Sisters, Rose and Julia, don’t agree on anything, including how to feel about their dying Mom.
Tensions rise when their Mom gets attacked by her psychotic cat and they have to decide the fate of her fiendish feline.
A nurse, a needle, and a cat that just won’t die help the sisters to realize that there is one thing they can agree on… grief feels different for everybody.
TRAILER
SCREENINGS
CREATOR’S STATEMENT
When my mom was dying, I suddenly felt betrayed by every movie I’d seen that had told me what grief was going to look like. In the movies, illness and the grief that surrounds it is presented as a sequence. There’s the reveal of the prognosis over symphonic music, there’s the woman standing in front of the bathroom mirror considering her shoulder length hair before picking up a razor and shaving her head. Usually a family member will walk on her. They’ll be shocked at first, but then they’ll take over. It’s tender and touching. Later, if she dies, she’ll say something beautiful with her last breath, and everyone weeps. It’s all so dignified.

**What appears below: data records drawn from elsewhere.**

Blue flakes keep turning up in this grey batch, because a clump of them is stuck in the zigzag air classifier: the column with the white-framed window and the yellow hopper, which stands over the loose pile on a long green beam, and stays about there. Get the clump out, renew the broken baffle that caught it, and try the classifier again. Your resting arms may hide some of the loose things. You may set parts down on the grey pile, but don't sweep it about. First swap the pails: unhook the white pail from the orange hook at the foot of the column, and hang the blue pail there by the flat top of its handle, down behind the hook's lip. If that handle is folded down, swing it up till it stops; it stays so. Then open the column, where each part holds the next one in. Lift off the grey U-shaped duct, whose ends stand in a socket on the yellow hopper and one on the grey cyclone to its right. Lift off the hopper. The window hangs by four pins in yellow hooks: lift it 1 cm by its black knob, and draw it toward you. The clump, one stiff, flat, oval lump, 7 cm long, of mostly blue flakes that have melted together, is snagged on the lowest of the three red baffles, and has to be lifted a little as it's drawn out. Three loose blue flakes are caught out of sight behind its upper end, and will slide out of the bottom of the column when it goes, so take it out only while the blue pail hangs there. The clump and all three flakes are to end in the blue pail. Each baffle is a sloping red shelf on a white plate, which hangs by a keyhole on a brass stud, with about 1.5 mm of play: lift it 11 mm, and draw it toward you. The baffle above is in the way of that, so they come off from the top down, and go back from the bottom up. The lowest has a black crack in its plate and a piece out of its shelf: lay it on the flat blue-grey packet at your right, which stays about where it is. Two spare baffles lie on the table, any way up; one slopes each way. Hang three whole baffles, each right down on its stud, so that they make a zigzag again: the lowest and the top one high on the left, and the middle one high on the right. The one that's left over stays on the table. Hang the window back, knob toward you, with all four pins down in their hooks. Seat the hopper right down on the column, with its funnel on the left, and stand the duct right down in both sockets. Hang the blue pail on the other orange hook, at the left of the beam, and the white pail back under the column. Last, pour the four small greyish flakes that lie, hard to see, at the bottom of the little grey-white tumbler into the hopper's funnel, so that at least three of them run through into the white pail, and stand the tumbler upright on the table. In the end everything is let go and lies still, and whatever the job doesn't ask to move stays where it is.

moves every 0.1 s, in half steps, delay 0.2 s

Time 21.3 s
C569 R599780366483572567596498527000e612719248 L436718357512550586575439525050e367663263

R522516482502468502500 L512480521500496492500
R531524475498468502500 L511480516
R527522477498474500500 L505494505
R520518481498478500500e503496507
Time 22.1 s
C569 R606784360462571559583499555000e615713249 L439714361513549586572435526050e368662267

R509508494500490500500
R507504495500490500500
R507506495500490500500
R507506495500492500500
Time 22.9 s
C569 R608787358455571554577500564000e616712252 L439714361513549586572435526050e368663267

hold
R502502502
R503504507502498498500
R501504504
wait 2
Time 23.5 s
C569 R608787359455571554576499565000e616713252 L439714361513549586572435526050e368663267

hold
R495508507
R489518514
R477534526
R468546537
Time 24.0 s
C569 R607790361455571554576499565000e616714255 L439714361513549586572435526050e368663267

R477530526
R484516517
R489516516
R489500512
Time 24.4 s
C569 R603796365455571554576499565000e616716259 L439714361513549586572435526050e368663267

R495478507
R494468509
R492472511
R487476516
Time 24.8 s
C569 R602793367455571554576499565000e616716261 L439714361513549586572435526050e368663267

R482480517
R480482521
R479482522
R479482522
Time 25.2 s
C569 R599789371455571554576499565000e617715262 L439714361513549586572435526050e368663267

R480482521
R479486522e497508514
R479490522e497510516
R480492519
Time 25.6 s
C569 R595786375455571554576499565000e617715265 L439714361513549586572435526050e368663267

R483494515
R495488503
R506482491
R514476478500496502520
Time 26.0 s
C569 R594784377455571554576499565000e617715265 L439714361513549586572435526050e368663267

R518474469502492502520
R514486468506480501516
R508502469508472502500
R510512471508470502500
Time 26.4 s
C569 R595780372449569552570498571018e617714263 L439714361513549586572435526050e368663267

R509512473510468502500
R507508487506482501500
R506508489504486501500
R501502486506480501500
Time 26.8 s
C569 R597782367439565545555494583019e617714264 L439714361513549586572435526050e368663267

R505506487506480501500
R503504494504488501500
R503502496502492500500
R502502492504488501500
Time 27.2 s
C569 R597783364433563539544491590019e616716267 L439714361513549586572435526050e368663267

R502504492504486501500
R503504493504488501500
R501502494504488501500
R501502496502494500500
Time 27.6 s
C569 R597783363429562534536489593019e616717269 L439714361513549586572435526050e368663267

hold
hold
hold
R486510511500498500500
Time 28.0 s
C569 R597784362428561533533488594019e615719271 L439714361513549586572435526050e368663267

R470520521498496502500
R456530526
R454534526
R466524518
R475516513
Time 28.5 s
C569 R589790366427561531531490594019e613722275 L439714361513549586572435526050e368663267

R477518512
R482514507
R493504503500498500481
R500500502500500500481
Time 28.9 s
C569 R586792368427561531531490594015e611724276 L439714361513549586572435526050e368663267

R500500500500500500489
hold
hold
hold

My experience wasn’t like that. For the last few months of my mom’s life, I was her primary caregiver. I was with her day in and day out, administering medications, cooking food she refused, proofreading her will for her, signing her DNR, and taking her to see doctors. I felt suffocated by fear and responsibility. I had panic attacks. I slept an hour a night.
And then as she got closer and closer to dying, something happened. You know how some movies are so bad, they’re good? It was kind of like that. Our days were so unbearably horrible that they became funny. She could appear completely comatose for hours, and then suddenly discover a shocking burst of energy that she’d use to catapult herself from her hospital bed downstairs to her other bed upstairs, with me chasing after her. After years of us having screaming fights because I wanted her to quit smoking and she denied doing it at all, she finally began to smoke in front of me, while maintaining intense eye contact. I had to laugh. Once I started cracking (really dark) jokes, the pressure eased up a little. And in a way, I felt like my mom and I found each other again. We’d been so at odds for my teens and early 20s, but for a moment while I was 23 and she was dying, we shared the same sense of irreverent humor.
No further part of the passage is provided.